Within the faculty there is a group who generally oppose any policies that might rock the university boat. “Look,” they say, “if you don’t ease your attacks on the university and its officials, if you don’t respond to public demands even when they are unjustified, if you don’t stop inciting students to demand quick action in the Davis case, if you don’t avoid future appointments that might embarrass the university politically, then Reagan and his supporters will acquire the political power to destroy our institution. We have to pospone discussion of radical educational schemes and proposals. The time is not ripe for experiment. The university is not as good as it could be; but it’s a damned sight better than it will be if Reagan and Rafferty get their hooks more deeply into it. The time has come to make university practices conform to society’s expectations.”
A second, more radical tendency within the faculty community contrasts sharply with the first. Representatives of this position say, “If fear of Reaganism obsesses us, we will squander real opportunities to improve our university. It’s not enough to pass Senate resolutions and seek legal remedies; we have to beware of self-censorship. For example, are we going to back the philosophy department when it comes time to reappoint Miss Davis to the second year she was promised? If we retreat, then our most intelligent, morally committed, and energetic students will feel betrayed, and rightly so. The greatest danger in a situation like this is not overt repression; it is the kind of self-repression that paralyzes both will and reason, and wastes opportunities for genuine educational progress. Let’s convince people that Reagan’s policies will do great harm to California’s children and to her economy. Let’s fight hard for the educational integrity of our university.”
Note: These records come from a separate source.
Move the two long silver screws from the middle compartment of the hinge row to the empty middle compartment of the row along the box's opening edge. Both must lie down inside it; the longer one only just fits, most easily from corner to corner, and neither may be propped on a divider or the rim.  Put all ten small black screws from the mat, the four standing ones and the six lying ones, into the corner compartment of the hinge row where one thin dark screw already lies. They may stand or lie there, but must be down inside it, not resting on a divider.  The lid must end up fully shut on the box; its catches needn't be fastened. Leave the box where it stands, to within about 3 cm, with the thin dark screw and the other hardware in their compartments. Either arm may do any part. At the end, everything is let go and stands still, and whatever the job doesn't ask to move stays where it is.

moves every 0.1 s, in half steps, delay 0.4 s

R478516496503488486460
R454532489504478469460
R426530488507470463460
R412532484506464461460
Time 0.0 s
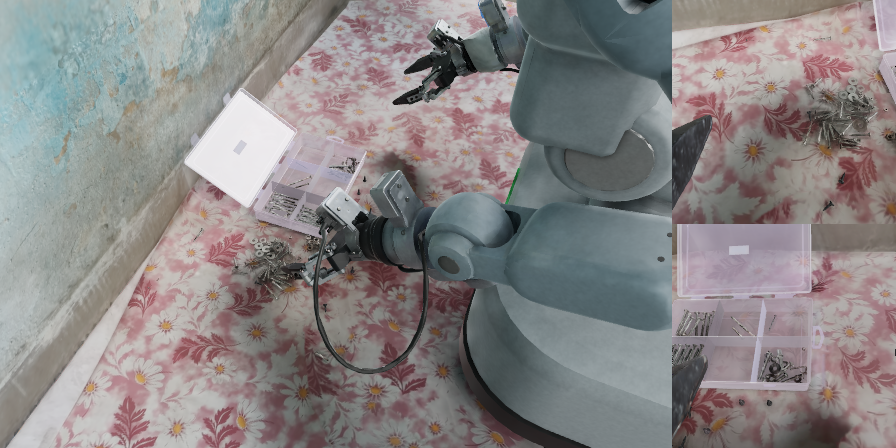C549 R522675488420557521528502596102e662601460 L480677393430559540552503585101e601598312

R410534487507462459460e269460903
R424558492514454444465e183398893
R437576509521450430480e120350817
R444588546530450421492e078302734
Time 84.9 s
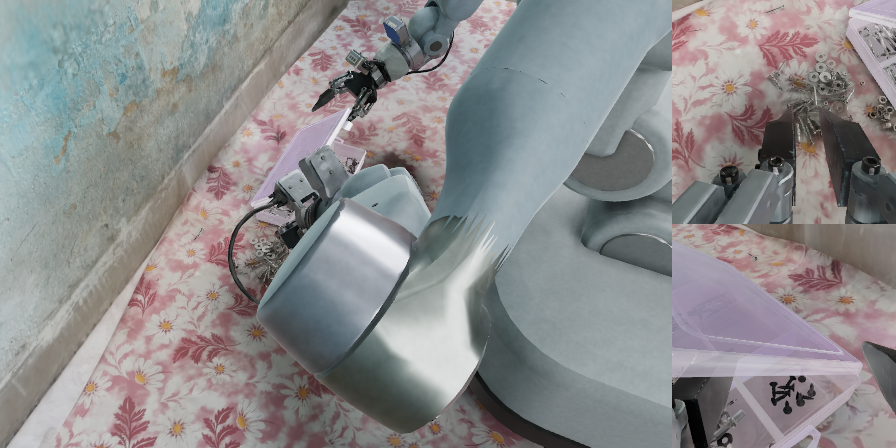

The tension between these two groups expresses an important irony. Though both are generally committed to lawful action and democratic process, the more conservative view is rooted in cynicism about American democracy. The more radical group is readier to believe that publics can be won over. Between the two groups, a majority of UCLA faculty is uneasily poised. This majority is willing to consider serious educational experimentation, including expansion of student participation in many areas of university decision-making. They see the need to rethink the function of a university in modern industrial societies. At the same time, they fear the political and educational consequences of a bold stand. In a climate of Reaganism, they tend to be more fearful than hopeful. They are hard evidence that Reagan’s election has made it more difficult, not easier, to “radicalize people and humanize society.”
The university will be hurt more before the Angela Davis controversy has died down. Only Reagan’s forces and the Communist Party have benefited from it so far. The Party, long the sick man of the American Left, has acquired a lovely and articulate star. New Left militants who regard the Party as having been co-opted into the System, view this development with considerable misgiving. Hence, UCLA’s SDS chapter announced that it will not support Angela Davis in her fight because she is a bourgeois, not a working-class, black. That is true. It is likewise true that only well-established, bourgeois institutions like the judicial system, academic tenure, the Bill of Rights, and Jesse Unruh (who was the first major political figure to attack the Regents for their actions in the Davis case) are preventing the Reagan-Rafferty forces from “cleansing” California’s schools of their “trouble-makers.”